When linking to this post (http://www.huffingtonpost.com/jennifer-cowie-king/i-am-sending-my-kids-to-private-school-i-am-not-a-bad-person_b_3886989.html?ncid=edlinkusaolp00000003&ir=Education) the Huffington Post Twitter asked if sending your kid to a private school made you a bad parent. Aggravating.
I suggested they ask "does wanting the best possible education for your child make you a bad person?" Now of course I have some bias. I teach in a private school and sent my son to one for all but one year of his education.
Now I am not completely anti-public school. After all my wife, son and daughter in law work in public schools. I’m pro-choice on education though. I believe that parents have an obligation to get the best possible education for their children. I think they owe that to their children AND to society as a whole. If that means a public school – great. If that means public school – why not?

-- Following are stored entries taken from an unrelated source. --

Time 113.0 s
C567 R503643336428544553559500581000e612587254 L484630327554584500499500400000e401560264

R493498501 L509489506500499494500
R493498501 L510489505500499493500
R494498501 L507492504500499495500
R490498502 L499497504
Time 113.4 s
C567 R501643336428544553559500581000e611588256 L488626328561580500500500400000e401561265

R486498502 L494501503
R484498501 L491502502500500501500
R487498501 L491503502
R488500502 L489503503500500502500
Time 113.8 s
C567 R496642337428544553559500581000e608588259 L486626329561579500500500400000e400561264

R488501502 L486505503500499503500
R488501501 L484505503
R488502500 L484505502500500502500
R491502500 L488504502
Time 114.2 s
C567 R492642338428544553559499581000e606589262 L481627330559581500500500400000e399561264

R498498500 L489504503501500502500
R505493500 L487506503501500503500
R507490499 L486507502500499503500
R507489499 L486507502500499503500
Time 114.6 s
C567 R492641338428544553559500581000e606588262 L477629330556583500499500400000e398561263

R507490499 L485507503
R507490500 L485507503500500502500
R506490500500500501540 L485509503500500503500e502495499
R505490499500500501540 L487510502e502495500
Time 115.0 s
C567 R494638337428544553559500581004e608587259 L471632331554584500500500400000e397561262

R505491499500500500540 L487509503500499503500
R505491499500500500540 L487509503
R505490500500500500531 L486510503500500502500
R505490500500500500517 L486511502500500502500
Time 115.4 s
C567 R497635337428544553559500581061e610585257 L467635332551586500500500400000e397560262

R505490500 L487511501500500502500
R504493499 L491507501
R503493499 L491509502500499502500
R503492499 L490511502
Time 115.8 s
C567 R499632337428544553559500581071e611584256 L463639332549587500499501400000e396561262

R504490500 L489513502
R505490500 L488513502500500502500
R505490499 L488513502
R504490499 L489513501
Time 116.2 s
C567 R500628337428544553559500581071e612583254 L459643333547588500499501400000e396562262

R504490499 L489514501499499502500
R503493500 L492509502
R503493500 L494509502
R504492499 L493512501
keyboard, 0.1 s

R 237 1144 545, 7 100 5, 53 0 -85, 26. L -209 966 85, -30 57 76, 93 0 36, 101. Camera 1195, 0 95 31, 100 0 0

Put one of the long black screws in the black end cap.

I attended two public schools myself. One ok and one incredibly good. The private schools I attended were more consistently good though and I would never had made it into or through the public HS I attended if not for the private school I attended for middle school.
A democratic society needs a well educated population. We have public schools because many people are unable or unwilling to spend money for their children’s education. They open doors for many children who would go without an education if not for taxpayer funded schools. We, everyone, should want those schools to be great. We should want them to be good enough for everyone. The facts are though that no one school can possibly meet the needs of every child. Even a super expensive private school can be wrong for many children. That is reality.
Public schools in most areas do not offer enough choice, enough options, enough different environments to meet the needs of every child. If a school charging $30,000 a year can’t be the right school for everyone how can a school spending a third or less per student be right for every child? It’s not possible.
So some parents who can and are willing to afford it will send their children to private schools that better meet their child’s need. Does that make them bad? On the contrary. That makes them good. It makes them good citizens as well. They are saving the taxpayers money and providing better educated adults. How is that bad?
Is it unfair that other children do not get that opportunity? Of course it is. Life is unfair. But the answer is not to restrict the opportunity of the child with motivated parents who has money but to increase the opportunity for students who parents don’t have the money. It is the people who oppose vouchers and other means of expanding choice who are acting contrary to the public good.
If education is important than keeping the best education from students and holding everyone to a lower standard is contrary to good public policy. And yet that is what people seem to be asking for when they attack people who send their kids to private schools.